Qu’elle soit chiffonnée, illisible ou immaculée, la liste est en elle-même un objet d’art. Sasha Cagen, une jeune Californienne, s’est amusée à en recenser une centaine dans son livre To-Do List, pas encore paru en Belgique. Elle anime par ailleurs un blog sur lequel elle abrite plusieurs dizaines de listes manuscrites d’internautes.  » La liste est une conversation avec soi- même, une sorte d’autobiographie. C’est aussi une illustration du hasard de la pensée, qui montre comment l’esprit humain peut passer d’une idée à l’autre sans lien apparent « , déclare celle qui organise également des tournois de slam basé sur… les listes.

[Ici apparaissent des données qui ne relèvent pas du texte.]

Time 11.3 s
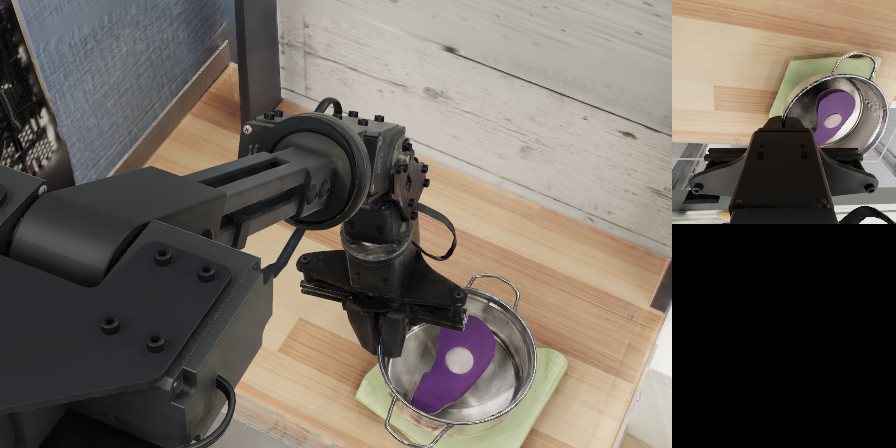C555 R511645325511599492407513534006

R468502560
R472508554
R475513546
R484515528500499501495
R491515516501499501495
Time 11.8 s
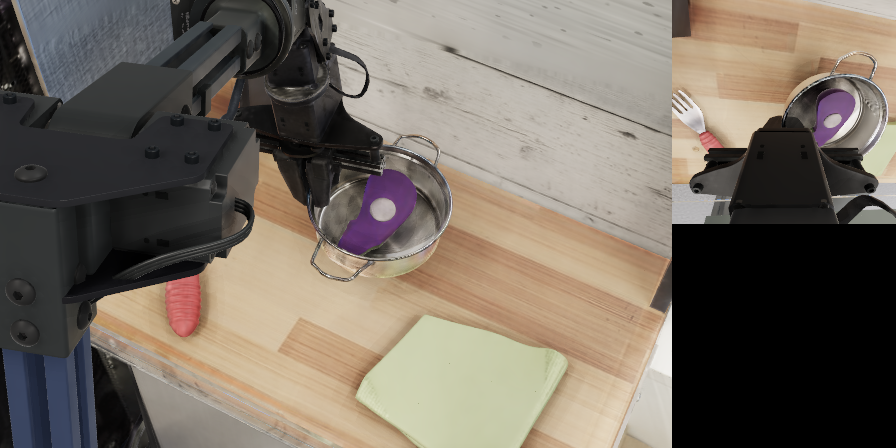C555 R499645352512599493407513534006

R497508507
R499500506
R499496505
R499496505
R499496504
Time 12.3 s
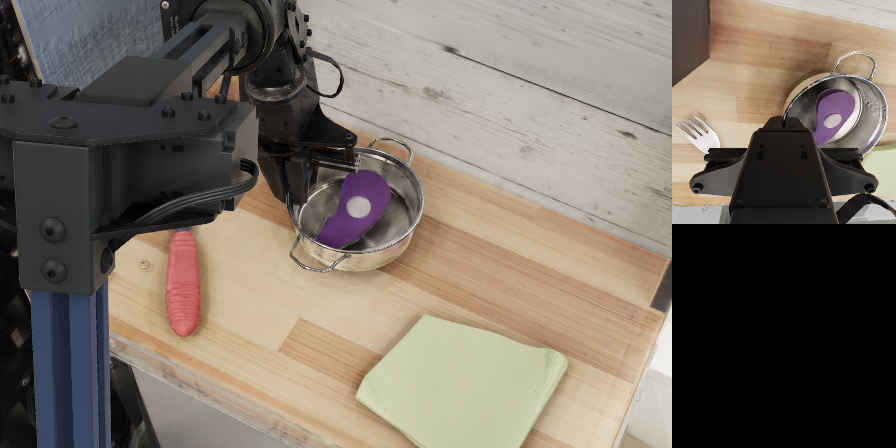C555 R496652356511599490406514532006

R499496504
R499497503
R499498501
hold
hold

Mais il ne s’agit pas seulement d’une question de forme : que de poésie dans la prose  » listeuse  » des géniaux Boris Vian (et sa Complainte du progrès), Jacques Prévert (et son Inventaire) ou Georges Perec (et ses Je me souviens) ! S’inscrivant dans la lignée ludique du créateur oulipien, l’écrivain et éditeur Jean-Loup Chiflet (3) revendique les listes comme objets de rire et de plaisir.  » Je suis un stakhanoviste des listes. D’une part, j’ai l’esprit vagabond et ne fais aucune confiance à ma mémoire. D’autre part, c’est un moyen extraordinaire de jouer avec les mots. En dressant la liste des prénoms des 20 enfants de Jean-Sébastien Bach, j’énumère des informations aussi inutiles qu’indispensables « , explique l’auteur du Coup de Chiflet, inspiré des Miscellanées de Mr. Schott, catalogue de listes aussi instructives que futiles, énorme succès de librairie. La Toile est aussi le nouveau paradis des  » listeux  » de tout poil. Que sont les moteurs de recherche sinon des générateurs infinis de listes ? De son côté, l’encyclopédie participative Wikipédia se propose de devenir  » la « liste des listes grâce à des milliers de liens renvoyant vers des sites… de listes. Une mise en abyme qui finit par donner le vertige. Et si on faisait une liste, pour s’y retrouver ?

(1) Auteur de Je ne peux pas m’arrêter de laver, vérifier, compter. Mieux vivre avec un TOC (Odile Jacob).

(2) Dernier ouvrage paru : Les Derniers Indiens

(Buchet-Chastel).

(3) Vient de paraître Suites et fin (Chiflet & Cie).

(4) Les Manuscrits de Serge Gainsbourg (Textuel).